In an article in The New York Times about Israel’s attempts to expel Palestinians from Gaza into Egypt, Jerusalem Bureau chief Patrick Kingsley just called the 1948 Nakba—the murder and expulsion of Palestinians from lands that became Israel—a “migration.”
Which immediately conjures Jacob Lawrence’s 60-panel masterpiece, The Migration Series, the 1940-41 epic that told a tale of “The Great Migration,” “the flight” of Black Americans out of the South “following the outbreak of World War I.”
Lawrence’s original title for his series was The Migration of The Negro. The title changed as language shifted with the political and cultural change. No one today would be confused by this, or by the changing implications of, “The Negro.” Yet the implications and complications of the term “Migration” are still rarely acknowledged.

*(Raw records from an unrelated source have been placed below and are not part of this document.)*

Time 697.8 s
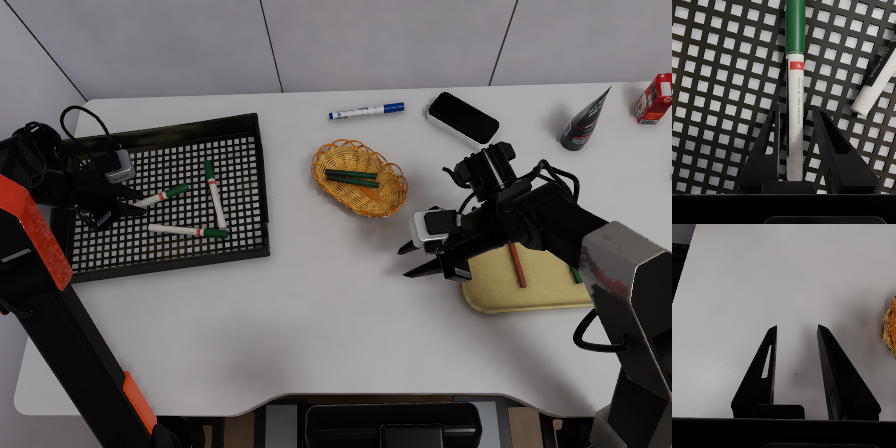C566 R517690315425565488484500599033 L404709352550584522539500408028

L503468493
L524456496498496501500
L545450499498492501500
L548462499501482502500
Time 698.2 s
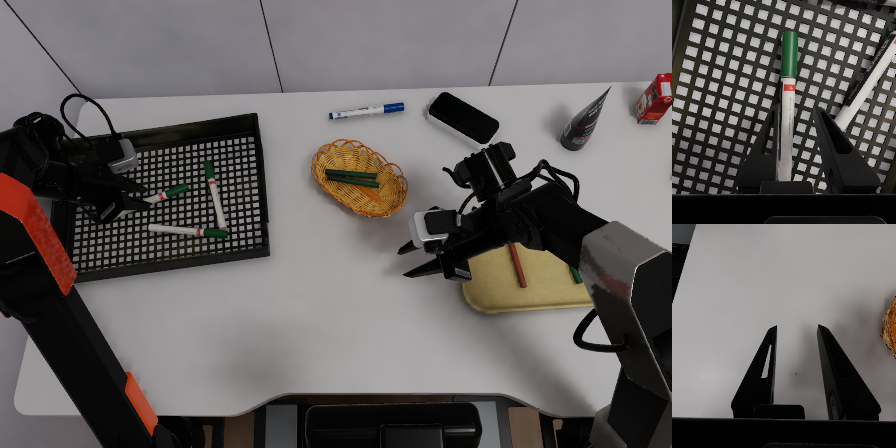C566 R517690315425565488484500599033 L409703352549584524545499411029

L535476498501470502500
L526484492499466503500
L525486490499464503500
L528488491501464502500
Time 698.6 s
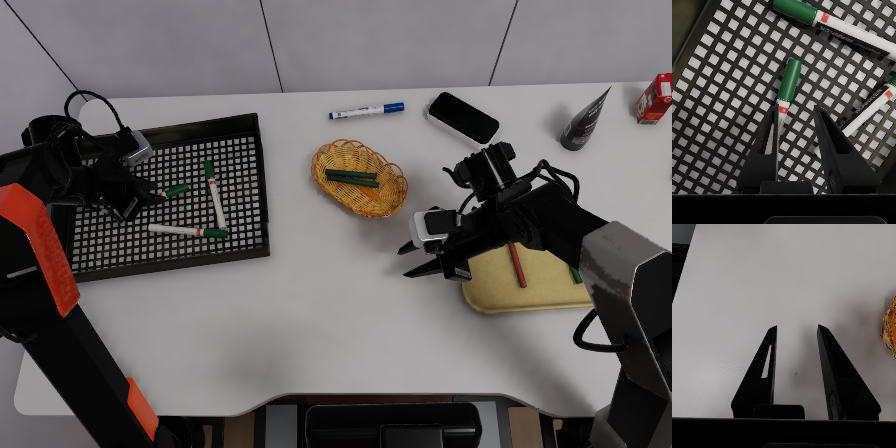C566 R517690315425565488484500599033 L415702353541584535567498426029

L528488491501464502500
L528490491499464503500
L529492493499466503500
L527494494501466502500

“To me, migration means movement,” said Lawrence at some later point, according to the Phillips Collection, which acquired half the series. “There was conflict and struggle. But out of the struggle came a kind of power and even beauty. ‘And the migrants kept coming’ [the artist’s caption for the final panel, is a refrain of triumph over adversity. If it rings true for you today, then it must still strike a chord in our American experience.”
Perhaps hearing the 1948 Nakba called a “migration” in the midst of relentless violence on a massive scale, in the pursuit of another nakba, will shock people into recognition. That migration can also mean ethnic cleansing and genocide, and that it rings true today because it’s still endemic in our American experience, and there is not beauty in it.